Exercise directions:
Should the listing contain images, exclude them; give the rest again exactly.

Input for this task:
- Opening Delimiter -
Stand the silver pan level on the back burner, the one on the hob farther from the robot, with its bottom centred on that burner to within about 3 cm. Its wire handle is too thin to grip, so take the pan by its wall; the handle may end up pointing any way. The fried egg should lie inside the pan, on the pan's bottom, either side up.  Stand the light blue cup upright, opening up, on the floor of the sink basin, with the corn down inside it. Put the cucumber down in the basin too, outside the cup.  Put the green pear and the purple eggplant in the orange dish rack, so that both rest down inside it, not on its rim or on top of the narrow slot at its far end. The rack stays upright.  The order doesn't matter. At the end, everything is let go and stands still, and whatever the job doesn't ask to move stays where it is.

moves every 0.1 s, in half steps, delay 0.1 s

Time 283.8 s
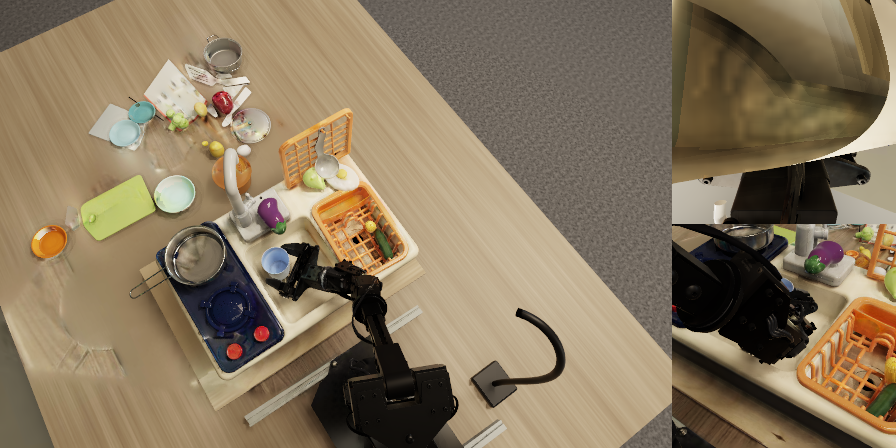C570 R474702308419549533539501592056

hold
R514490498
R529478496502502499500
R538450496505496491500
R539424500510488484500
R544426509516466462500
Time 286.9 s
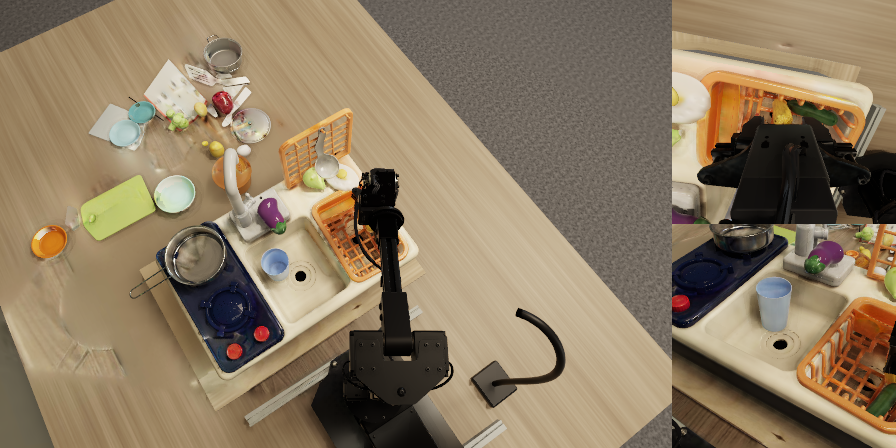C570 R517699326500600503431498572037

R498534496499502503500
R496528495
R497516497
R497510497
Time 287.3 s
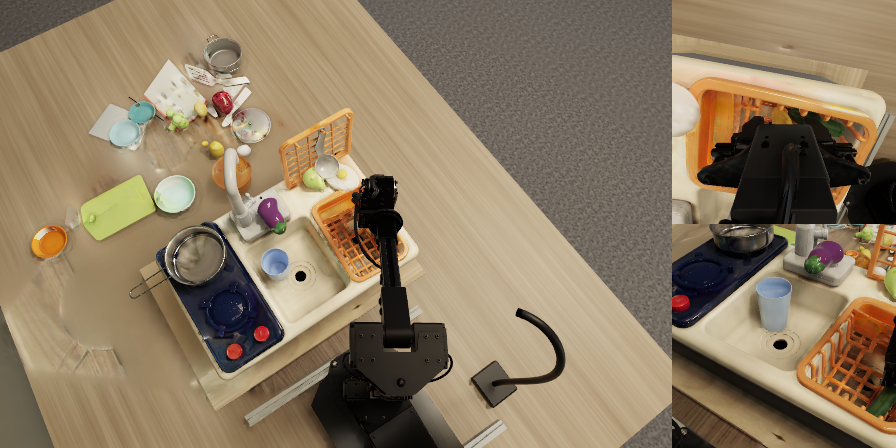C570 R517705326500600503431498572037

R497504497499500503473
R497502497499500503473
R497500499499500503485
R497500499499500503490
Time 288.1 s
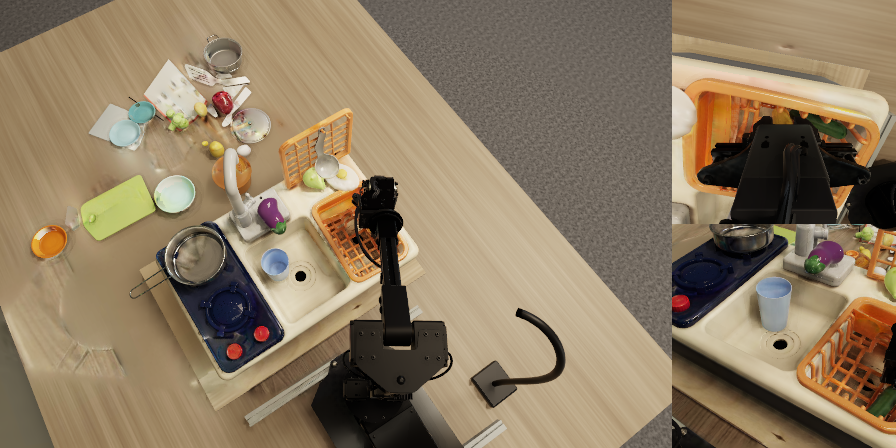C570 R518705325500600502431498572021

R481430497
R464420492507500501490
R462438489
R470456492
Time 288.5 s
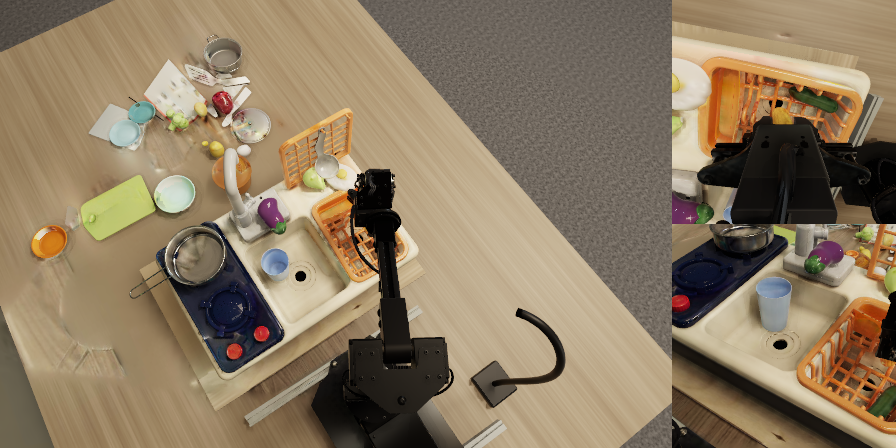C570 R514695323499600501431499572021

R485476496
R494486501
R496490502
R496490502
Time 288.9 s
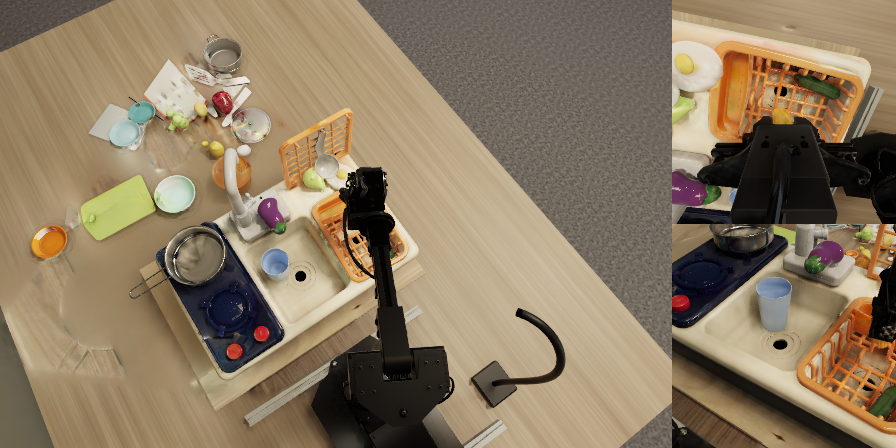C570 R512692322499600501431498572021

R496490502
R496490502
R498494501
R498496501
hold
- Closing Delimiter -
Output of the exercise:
Stand the silver pan level on the back burner, the one on the hob farther from the robot, with its bottom centred on that burner to within about 3 cm. Its wire handle is too thin to grip, so take the pan by its wall; the handle may end up pointing any way. The fried egg should lie inside the pan, on the pan's bottom, either side up.  Stand the light blue cup upright, opening up, on the floor of the sink basin, with the corn down inside it. Put the cucumber down in the basin too, outside the cup.  Put the green pear and the purple eggplant in the orange dish rack, so that both rest down inside it, not on its rim or on top of the narrow slot at its far end. The rack stays upright.  The order doesn't matter. At the end, everything is let go and stands still, and whatever the job doesn't ask to move stays where it is.

moves every 0.1 s, in half steps, delay 0.1 s

Time 283.8 s
C570 R474702308419549533539501592056

hold
R514490498
R529478496502502499500
R538450496505496491500
R539424500510488484500
R544426509516466462500
Time 286.9 s
C570 R517699326500600503431498572037

R498534496499502503500
R496528495
R497516497
R497510497
Time 287.3 s
C570 R517705326500600503431498572037

R497504497499500503473
R497502497499500503473
R497500499499500503485
R497500499499500503490
Time 288.1 s
C570 R518705325500600502431498572021

R481430497
R464420492507500501490
R462438489
R470456492
Time 288.5 s
C570 R514695323499600501431499572021

R485476496
R494486501
R496490502
R496490502
Time 288.9 s
C570 R512692322499600501431498572021

R496490502
R496490502
R498494501
R498496501
hold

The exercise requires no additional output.